ISEEQ: Information Seeking Question Generation using Dynamic Meta-Information Retrieval and Knowledge Graphs
Gaur, Manas, Gunaratna, Kalpa, Srinivasan, Vijay, Jin, Hongxia
Conversational Information Seeking (CIS) is a relatively new research area within conversational AI that attempts to seek information from end-users in order to understand and satisfy users' needs. If realized, such a system has far-reaching benefits in the real world; for example, a CIS system can assist clinicians in pre-screening or triaging patients in healthcare.

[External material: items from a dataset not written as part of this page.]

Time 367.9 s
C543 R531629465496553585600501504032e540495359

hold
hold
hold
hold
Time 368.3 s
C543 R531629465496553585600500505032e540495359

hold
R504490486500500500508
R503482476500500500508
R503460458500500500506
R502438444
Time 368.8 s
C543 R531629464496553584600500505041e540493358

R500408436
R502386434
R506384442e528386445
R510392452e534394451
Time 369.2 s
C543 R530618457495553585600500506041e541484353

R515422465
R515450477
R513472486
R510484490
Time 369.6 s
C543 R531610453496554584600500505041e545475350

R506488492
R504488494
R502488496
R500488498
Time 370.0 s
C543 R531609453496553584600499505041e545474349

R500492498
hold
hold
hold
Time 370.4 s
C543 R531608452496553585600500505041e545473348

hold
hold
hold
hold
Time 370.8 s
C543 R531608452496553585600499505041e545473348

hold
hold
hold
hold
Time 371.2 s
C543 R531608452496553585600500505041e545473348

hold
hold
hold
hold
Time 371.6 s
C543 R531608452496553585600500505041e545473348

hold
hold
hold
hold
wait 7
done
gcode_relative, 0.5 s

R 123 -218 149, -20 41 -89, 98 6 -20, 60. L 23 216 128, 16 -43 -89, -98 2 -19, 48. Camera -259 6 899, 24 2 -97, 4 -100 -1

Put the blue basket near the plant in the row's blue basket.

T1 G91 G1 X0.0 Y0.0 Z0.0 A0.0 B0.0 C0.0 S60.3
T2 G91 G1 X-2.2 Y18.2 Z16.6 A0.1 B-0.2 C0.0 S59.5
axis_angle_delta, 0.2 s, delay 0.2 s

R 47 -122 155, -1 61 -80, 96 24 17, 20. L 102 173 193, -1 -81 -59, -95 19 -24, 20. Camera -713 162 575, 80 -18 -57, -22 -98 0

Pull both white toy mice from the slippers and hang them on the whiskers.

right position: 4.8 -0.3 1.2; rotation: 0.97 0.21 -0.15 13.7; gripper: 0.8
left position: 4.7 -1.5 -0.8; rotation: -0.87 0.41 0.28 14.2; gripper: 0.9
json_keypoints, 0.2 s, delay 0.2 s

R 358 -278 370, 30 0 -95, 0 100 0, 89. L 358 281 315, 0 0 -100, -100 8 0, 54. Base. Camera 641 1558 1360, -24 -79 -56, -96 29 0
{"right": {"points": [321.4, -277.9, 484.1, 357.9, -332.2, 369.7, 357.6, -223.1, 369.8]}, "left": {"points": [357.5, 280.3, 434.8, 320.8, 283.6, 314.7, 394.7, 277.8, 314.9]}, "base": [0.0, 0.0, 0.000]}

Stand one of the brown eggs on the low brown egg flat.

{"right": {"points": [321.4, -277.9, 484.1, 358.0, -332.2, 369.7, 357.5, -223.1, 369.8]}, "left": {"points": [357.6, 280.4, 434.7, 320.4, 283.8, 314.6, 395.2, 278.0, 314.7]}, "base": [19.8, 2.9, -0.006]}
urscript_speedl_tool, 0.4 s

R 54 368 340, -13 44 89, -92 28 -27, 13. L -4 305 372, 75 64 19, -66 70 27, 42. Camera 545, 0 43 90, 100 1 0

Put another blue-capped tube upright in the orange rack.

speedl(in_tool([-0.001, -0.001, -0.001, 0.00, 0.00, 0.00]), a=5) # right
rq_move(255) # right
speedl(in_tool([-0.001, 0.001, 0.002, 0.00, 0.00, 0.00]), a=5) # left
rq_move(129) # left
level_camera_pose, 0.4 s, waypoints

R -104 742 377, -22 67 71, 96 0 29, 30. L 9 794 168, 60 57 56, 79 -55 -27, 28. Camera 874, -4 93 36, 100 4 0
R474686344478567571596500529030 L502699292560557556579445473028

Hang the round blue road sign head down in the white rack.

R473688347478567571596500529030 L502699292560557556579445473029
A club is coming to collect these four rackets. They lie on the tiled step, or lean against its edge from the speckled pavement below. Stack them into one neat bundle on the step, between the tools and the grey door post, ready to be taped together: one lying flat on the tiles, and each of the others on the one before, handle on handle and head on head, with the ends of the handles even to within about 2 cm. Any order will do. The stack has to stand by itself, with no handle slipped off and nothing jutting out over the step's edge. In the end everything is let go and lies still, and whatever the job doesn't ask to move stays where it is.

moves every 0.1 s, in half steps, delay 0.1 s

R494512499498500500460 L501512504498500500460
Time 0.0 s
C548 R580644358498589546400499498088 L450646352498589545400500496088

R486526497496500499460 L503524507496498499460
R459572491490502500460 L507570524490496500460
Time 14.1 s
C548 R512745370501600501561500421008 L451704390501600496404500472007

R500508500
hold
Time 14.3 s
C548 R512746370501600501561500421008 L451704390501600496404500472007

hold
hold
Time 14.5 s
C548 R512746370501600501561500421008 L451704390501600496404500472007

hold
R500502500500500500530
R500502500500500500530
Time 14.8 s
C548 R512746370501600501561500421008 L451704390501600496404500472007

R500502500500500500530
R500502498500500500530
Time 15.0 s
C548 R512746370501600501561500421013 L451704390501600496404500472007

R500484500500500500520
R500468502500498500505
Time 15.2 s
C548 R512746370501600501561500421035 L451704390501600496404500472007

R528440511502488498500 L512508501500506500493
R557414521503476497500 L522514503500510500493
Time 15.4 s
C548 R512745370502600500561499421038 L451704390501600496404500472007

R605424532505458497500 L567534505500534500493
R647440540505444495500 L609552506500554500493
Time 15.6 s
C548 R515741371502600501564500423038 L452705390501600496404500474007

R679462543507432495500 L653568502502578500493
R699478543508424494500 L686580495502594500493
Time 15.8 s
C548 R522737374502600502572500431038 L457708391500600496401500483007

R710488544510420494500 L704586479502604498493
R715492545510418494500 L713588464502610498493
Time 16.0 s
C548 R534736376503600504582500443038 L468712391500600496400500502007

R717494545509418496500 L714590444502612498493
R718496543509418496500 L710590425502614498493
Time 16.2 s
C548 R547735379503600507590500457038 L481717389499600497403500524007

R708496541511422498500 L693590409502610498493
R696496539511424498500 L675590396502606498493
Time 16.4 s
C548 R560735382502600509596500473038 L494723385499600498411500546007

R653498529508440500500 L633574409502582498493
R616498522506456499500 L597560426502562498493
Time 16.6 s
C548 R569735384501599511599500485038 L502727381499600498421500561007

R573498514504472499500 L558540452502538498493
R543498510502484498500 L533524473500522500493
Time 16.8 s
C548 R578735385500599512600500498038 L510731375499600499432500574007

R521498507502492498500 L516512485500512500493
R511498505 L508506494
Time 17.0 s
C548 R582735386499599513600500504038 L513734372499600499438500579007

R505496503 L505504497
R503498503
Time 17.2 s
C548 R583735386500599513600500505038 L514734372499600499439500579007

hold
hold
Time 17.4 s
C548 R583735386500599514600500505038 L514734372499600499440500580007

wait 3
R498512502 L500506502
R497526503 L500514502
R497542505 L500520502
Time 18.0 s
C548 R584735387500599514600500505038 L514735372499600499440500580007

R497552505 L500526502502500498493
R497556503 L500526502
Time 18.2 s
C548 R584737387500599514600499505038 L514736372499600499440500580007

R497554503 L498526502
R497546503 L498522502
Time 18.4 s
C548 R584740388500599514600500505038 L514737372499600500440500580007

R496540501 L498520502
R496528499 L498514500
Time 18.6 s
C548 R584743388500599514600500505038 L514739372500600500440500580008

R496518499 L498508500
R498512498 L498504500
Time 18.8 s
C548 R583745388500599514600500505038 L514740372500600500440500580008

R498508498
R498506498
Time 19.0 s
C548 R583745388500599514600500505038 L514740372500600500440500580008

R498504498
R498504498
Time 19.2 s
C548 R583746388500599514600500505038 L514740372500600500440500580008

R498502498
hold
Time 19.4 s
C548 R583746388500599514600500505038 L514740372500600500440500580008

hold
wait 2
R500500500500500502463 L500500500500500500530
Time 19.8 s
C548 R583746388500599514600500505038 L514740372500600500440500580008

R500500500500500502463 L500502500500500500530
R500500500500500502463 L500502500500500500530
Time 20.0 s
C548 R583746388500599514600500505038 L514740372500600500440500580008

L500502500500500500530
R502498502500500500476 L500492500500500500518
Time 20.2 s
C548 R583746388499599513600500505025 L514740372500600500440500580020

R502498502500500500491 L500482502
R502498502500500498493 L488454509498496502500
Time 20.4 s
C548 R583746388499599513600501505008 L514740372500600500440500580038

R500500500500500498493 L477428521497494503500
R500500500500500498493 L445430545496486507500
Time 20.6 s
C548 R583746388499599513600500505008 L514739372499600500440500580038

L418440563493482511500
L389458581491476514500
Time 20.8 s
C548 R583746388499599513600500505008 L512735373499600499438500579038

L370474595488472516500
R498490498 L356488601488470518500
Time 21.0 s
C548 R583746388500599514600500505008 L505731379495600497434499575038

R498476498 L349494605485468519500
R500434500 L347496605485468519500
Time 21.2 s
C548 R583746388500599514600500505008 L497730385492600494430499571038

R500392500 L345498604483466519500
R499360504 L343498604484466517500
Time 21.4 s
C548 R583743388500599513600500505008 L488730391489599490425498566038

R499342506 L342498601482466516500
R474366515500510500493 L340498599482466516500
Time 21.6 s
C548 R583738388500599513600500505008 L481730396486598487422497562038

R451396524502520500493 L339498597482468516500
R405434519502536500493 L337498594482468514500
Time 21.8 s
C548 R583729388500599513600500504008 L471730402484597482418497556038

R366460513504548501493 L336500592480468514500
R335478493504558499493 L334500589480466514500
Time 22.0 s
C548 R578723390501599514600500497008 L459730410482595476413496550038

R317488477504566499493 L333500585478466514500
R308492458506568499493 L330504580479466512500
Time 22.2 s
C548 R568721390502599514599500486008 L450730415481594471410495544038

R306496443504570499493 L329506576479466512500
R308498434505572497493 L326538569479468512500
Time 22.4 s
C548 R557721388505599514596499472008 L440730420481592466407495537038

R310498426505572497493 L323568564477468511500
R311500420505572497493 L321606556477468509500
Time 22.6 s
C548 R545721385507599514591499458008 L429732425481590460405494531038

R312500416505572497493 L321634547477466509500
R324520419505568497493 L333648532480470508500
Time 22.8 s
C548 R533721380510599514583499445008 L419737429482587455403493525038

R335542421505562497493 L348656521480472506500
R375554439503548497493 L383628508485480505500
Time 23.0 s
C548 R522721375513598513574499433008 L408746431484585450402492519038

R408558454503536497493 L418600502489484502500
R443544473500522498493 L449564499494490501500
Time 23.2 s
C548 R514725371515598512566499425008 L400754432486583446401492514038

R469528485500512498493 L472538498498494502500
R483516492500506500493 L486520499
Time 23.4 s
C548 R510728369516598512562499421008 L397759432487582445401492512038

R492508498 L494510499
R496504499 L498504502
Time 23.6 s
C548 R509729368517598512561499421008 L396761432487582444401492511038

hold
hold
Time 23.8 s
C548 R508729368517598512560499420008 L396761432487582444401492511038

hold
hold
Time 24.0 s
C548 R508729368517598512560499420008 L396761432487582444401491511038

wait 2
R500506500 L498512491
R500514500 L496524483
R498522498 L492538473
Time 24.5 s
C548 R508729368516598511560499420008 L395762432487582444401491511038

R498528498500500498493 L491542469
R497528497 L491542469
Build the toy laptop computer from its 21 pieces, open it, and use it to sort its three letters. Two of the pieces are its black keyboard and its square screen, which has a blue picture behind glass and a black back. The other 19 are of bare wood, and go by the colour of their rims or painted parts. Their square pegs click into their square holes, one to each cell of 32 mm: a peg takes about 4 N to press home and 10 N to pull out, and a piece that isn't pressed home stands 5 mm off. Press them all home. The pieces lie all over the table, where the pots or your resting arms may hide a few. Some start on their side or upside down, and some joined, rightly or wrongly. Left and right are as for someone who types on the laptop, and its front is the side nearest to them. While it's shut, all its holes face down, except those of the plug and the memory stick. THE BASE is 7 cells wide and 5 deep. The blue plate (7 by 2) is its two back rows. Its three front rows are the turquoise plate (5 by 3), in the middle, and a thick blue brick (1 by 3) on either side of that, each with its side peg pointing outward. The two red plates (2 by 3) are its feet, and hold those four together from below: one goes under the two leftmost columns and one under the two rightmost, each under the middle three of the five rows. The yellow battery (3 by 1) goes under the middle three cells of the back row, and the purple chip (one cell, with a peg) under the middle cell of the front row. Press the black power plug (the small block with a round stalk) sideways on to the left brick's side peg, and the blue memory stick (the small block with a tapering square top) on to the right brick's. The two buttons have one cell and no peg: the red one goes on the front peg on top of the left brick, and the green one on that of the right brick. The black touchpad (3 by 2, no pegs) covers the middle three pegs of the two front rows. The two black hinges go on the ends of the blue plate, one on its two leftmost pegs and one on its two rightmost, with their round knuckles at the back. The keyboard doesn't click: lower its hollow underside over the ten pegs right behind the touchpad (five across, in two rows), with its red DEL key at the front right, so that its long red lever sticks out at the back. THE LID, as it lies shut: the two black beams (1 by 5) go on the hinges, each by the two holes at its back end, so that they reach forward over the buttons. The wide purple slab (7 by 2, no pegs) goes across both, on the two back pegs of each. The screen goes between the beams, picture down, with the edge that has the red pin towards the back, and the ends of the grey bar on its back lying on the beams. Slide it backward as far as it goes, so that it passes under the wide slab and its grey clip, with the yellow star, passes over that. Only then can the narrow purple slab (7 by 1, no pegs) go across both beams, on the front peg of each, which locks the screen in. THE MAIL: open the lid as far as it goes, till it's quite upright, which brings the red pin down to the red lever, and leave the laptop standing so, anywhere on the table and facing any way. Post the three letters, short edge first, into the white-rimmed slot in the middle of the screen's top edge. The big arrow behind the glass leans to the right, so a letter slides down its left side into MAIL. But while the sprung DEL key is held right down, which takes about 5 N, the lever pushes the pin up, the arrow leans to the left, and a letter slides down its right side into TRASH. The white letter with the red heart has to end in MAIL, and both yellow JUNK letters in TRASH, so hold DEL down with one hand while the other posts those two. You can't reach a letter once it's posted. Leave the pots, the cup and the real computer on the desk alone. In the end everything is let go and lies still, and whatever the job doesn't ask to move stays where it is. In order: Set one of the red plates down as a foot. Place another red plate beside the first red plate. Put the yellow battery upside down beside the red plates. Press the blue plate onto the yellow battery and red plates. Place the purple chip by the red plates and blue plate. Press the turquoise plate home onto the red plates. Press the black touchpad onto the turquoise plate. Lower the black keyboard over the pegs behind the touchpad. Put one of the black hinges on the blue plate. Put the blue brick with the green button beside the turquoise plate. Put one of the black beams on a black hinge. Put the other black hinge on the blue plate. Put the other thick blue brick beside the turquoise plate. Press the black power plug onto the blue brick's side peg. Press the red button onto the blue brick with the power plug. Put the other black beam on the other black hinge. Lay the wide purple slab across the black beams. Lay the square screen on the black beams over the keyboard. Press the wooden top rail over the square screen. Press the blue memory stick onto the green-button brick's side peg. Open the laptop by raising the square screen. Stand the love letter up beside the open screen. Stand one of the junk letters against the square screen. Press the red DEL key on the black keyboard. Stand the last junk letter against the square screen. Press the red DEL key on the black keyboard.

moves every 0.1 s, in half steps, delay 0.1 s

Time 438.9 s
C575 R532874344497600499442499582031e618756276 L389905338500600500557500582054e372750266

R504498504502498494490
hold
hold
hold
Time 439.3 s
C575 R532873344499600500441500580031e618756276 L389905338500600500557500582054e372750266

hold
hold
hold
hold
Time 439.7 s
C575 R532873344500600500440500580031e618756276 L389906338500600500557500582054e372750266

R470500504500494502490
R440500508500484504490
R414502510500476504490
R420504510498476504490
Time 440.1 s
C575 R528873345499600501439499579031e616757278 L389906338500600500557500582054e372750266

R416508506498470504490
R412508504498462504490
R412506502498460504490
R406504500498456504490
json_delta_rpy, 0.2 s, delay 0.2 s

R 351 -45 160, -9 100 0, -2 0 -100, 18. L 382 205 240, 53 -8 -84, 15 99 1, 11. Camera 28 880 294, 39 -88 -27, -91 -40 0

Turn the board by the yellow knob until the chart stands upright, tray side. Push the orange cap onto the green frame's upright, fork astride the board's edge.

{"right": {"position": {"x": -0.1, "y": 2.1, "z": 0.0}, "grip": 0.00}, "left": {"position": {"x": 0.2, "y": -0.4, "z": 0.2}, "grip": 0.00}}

A key open sub-problem in CIS that remains unaddressed in the literature is generating Information Seeking Questions (ISQs) based on a short initial query from the end-user. To address this open problem, we propose Information SEEking Question generator (ISEEQ), a novel approach for generating ISQs from just a short user query, given a large text corpus relevant to the user query. Firstly, ISEEQ uses a knowledge graph to enrich the user query. Secondly, ISEEQ uses the knowledge-enriched query to retrieve relevant context passages to ask coherent ISQs adhering to a conceptual flow. Thirdly, ISEEQ introduces a new deep generative-adversarial reinforcement learning-based approach for generating ISQs. We show that ISEEQ can generate high-quality ISQs to promote the development of CIS agents. ISEEQ significantly outperforms comparable baselines on five ISQ evaluation metrics across four datasets having user queries from diverse domains. Further, we argue that ISEEQ is transferable across domains for generating ISQs, as it shows the acceptable performance when trained and tested on different pairs of domains. The qualitative human evaluation confirms ISEEQ-generated ISQs are comparable in quality to human-generated questions and outperform the best comparable baseline.